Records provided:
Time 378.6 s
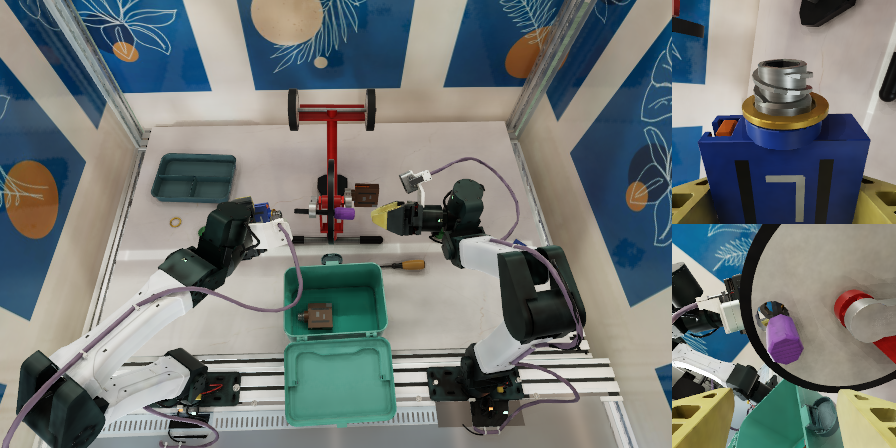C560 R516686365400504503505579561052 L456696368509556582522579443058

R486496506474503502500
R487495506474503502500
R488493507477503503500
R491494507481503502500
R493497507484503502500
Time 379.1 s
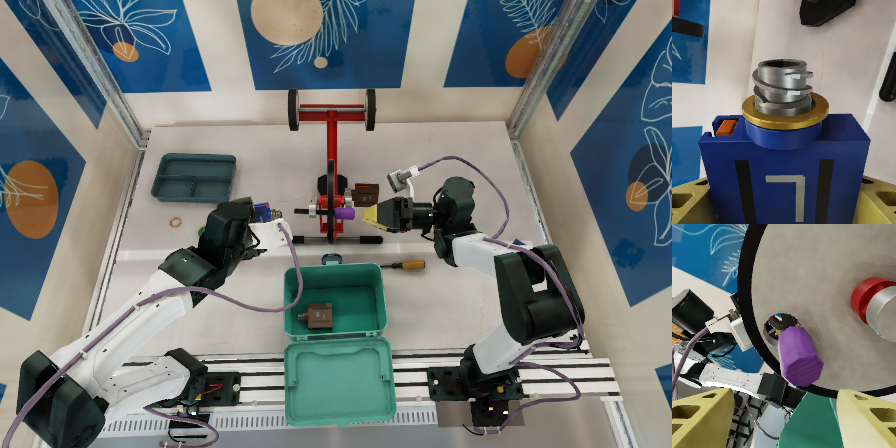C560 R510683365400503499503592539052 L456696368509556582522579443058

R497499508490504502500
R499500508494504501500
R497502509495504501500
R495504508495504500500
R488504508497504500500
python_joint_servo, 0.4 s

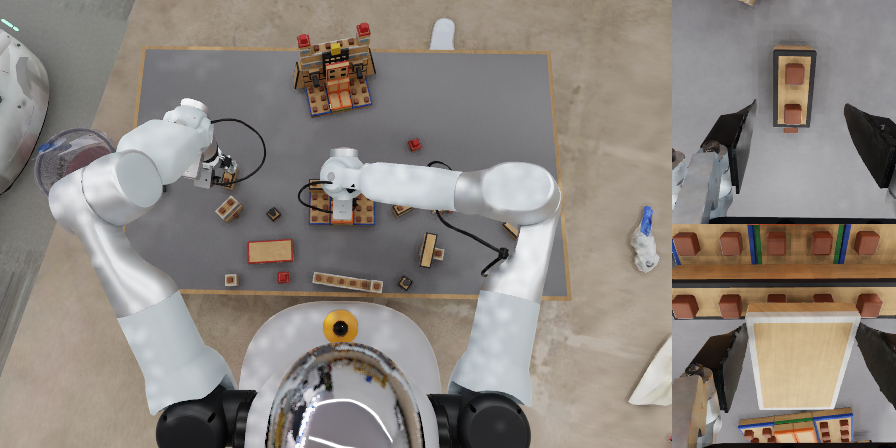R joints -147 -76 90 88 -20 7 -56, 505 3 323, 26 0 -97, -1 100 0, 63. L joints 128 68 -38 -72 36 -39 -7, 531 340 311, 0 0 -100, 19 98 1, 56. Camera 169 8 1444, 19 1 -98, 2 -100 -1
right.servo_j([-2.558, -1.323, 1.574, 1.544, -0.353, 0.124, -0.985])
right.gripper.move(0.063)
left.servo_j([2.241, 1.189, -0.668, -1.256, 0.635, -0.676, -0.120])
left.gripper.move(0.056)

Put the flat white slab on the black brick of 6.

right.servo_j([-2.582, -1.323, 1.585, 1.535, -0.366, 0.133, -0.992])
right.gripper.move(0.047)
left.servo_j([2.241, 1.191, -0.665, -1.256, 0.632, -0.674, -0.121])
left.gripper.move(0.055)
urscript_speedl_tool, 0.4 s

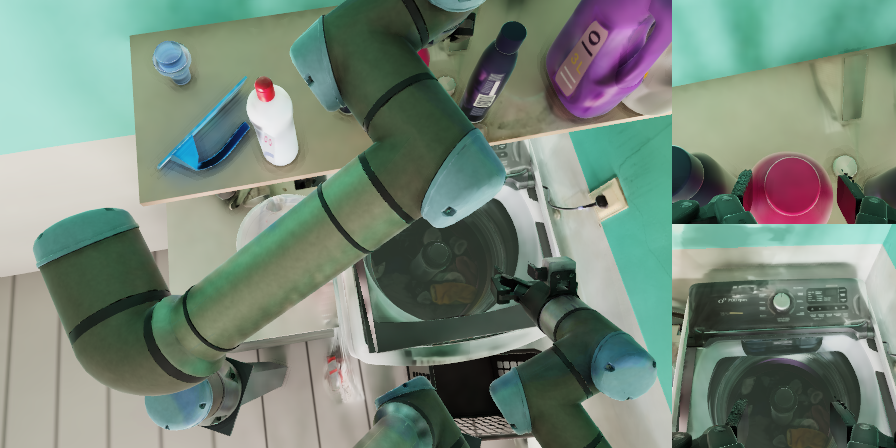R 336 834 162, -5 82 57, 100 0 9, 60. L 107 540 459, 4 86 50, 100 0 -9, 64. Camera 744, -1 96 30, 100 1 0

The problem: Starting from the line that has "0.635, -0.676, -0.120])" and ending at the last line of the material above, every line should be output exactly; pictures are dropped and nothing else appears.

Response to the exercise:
left.servo_j([2.241, 1.189, -0.668, -1.256, 0.635, -0.676, -0.120])
left.gripper.move(0.056)

Put the flat white slab on the black brick of 6.

right.servo_j([-2.582, -1.323, 1.585, 1.535, -0.366, 0.133, -0.992])
right.gripper.move(0.047)
left.servo_j([2.241, 1.191, -0.665, -1.256, 0.632, -0.674, -0.121])
left.gripper.move(0.055)
urscript_speedl_tool, 0.4 s

R 336 834 162, -5 82 57, 100 0 9, 60. L 107 540 459, 4 86 50, 100 0 -9, 64. Camera 744, -1 96 30, 100 1 0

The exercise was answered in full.